Physics engines play an important part in many types of games. A believable physics interaction between game objects has become a key element of most modern PC and console games as well as, more recently, browser and smartphone games. The range of topics within physics for games is broad and includes, but is not limited to, areas such as rigid body, fluid dynamics, soft-body, vehicle physics, and particle physics. This book will cover the fundamental topics needed for you to get started in understanding and building a general purpose, rigid body physics engine in two dimensions. The book also aims to provide you with a reusable game physics engine, which can be used for your own games, by guiding you through the process of building a physics engine step-by-step from scratch. This way you will gain a foundational understanding of the concepts and components required for a standard 2D rigid body system.
Michael Tanaya, Huaming Chen, Jebediah Pavleas, Kelvin Sung

Chapter 2. Implementing the 2D Physics Engine Core

In the previous chapter, you implemented functionality to support basic drawing operations. Drawing is the first step to constructing your physics engine because it allows you to observe the output while continuing to expand the engine’s capabilities. In this chapter, two critical components for 2D physics simulations, the core engine loop and rigid shape class, will be examined and added to the engine.

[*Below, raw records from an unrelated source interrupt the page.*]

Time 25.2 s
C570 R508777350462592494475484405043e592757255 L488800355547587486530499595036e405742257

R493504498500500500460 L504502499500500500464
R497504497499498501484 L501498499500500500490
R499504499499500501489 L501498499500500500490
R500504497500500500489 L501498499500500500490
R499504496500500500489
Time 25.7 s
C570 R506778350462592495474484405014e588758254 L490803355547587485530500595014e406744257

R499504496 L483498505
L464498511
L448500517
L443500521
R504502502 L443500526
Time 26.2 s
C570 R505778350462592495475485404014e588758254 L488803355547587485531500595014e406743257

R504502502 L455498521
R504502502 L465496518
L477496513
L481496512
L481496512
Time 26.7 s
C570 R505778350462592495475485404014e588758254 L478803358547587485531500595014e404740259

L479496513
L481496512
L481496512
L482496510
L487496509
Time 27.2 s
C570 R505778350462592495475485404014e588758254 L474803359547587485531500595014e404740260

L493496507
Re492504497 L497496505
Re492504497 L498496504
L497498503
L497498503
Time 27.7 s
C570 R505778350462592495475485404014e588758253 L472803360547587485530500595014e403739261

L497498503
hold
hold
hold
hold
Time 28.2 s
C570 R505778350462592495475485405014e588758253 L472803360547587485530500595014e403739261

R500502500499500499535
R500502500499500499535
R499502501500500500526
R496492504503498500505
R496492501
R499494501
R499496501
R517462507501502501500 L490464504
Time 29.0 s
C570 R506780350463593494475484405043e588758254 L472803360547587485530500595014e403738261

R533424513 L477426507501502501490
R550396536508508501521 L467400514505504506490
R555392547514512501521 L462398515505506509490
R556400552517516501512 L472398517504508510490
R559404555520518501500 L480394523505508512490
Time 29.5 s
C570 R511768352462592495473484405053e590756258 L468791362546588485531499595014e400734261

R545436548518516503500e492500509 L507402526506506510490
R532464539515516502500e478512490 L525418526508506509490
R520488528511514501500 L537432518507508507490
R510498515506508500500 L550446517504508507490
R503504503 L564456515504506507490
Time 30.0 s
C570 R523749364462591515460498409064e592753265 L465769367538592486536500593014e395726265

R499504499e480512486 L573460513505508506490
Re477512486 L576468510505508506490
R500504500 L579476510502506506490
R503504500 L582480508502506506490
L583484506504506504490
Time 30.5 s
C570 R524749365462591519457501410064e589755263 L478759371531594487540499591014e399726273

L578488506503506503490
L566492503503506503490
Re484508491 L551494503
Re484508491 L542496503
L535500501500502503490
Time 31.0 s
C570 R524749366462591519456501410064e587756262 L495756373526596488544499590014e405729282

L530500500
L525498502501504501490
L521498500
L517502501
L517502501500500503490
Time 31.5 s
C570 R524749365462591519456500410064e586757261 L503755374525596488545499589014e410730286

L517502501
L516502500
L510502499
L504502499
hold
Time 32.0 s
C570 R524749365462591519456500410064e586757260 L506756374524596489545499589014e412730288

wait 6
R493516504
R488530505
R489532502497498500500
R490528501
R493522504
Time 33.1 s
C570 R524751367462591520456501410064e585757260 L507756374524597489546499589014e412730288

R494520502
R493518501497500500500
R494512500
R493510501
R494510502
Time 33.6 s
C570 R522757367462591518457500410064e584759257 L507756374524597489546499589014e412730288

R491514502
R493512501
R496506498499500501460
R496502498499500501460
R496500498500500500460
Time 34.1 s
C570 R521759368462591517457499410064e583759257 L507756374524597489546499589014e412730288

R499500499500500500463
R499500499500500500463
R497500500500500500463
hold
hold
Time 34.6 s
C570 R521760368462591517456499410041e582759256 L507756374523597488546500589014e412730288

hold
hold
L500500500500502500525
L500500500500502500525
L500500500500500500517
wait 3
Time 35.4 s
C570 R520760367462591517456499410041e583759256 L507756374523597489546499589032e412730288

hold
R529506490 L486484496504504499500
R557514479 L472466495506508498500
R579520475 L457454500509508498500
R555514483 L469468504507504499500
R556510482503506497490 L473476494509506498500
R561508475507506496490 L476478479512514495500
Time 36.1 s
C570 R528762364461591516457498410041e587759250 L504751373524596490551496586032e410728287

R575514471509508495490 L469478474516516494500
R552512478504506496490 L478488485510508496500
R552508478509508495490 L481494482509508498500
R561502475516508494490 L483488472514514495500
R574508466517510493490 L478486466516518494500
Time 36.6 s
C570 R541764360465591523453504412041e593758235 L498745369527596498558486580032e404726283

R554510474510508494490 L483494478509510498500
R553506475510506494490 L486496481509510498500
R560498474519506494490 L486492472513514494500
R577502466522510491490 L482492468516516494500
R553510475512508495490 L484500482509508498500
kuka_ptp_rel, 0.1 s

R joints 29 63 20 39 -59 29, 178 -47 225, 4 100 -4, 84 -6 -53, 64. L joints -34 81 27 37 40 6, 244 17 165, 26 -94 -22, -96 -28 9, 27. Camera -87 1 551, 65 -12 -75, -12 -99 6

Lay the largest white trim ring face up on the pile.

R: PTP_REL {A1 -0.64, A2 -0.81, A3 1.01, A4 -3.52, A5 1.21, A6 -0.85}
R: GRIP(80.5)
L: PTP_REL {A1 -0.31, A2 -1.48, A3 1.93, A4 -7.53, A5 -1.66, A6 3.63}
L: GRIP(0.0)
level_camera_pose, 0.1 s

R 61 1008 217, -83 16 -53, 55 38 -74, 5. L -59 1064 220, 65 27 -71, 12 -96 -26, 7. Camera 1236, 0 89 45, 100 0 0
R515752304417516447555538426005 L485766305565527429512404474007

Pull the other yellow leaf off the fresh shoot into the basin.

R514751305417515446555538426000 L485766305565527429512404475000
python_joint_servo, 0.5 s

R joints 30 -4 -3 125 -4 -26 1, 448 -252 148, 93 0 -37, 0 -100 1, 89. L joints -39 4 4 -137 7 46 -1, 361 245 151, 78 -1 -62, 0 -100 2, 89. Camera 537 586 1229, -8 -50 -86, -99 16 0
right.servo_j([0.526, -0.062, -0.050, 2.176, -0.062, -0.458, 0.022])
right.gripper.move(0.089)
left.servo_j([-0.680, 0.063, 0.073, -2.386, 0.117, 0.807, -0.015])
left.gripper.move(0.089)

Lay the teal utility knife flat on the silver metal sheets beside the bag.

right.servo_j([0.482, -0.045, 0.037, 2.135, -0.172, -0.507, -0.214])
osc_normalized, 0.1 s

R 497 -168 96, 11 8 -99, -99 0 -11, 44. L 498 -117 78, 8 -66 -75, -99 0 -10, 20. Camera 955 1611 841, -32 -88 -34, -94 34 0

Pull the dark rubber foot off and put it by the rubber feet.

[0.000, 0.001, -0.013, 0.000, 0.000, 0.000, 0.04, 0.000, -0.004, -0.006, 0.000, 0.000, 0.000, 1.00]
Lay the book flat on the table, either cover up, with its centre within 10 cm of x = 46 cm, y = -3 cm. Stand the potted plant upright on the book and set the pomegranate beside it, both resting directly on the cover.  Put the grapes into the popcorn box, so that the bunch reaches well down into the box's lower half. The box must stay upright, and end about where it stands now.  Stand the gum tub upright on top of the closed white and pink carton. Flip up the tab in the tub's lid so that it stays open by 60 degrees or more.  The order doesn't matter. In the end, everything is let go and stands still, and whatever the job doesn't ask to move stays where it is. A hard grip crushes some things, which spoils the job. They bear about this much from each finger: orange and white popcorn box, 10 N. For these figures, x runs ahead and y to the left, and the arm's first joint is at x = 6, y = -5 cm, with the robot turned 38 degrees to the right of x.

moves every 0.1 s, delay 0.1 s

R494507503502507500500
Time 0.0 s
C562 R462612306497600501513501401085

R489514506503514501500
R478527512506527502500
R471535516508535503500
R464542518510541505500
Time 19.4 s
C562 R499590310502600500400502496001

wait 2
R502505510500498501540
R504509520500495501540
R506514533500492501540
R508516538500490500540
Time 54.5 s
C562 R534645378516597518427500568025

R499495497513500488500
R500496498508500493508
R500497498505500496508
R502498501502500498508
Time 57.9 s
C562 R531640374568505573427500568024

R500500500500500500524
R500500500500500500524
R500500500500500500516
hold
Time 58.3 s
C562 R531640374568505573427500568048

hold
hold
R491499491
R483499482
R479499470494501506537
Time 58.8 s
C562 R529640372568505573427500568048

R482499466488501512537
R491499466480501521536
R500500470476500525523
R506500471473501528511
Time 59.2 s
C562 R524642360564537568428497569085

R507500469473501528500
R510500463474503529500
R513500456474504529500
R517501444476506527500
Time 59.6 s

The core engine loop, or the engine loop, allows the engine to control and handle the real-time interaction of game objects, while the rigid shape class abstracts and hides the detailed information such as positions and rotation angles that are required for future physics calculations.
Michael Tanaya, Huaming Chen, Jebediah Pavleas, Kelvin Sung

Chapter 3. Incorporating Collision Detection

In the context of 2D video games, the fundamentals of a physical simulation involves movements of rigid shapes, collisions of the moving shapes, and responses after the collisions. In the previous chapter, you defined the rigid shape classes and a core engine loop to support basic drawing, update operations, and simple movements of rigid shapes. In this chapter, you will learn about and implement the detection of rigid shape collisions and compute the necessary information, such that in the next chapter you can begin resolving and implementing implement the responses to the collisions. The proper implementation based on these concepts enables believable scenarios when objects physically interact with each other in the simulated world.
Michael Tanaya, Huaming Chen, Jebediah Pavleas, Kelvin Sung

Chapter 4. Completing the Physics Engine and Rigid Shape Component

In the previous chapter, you have implemented algorithms to detect collisions between rigid circles and rectangles. In addition to the Boolean condition of whether a collision has indeed occurred, the algorithms you have implemented also computed information that tells you important details—the collision information, which includes the interpenetration depth and normal direction. In this chapter, you will further expand the physics engine by using the collision information to correct the interpenetration condition, and learn about simulating collision responses that resemble real-world rigid shape behaviors. Initially, your responses will be in linear motion, and finally you will support objects rotating as a result of collisions.
Michael Tanaya, Huaming Chen, Jebediah Pavleas, Kelvin Sung

Chapter 5. Summarizing the Physics Engine

Congratulations! You have learned the basic ideas and concepts behind and completed the implementation of a 2D physics engine. This chapter will summarize all of your work done from Chapter 1 to 4, what you should understand and take away from this book, and highlight improvements or future explorations on the physics engine that you have created.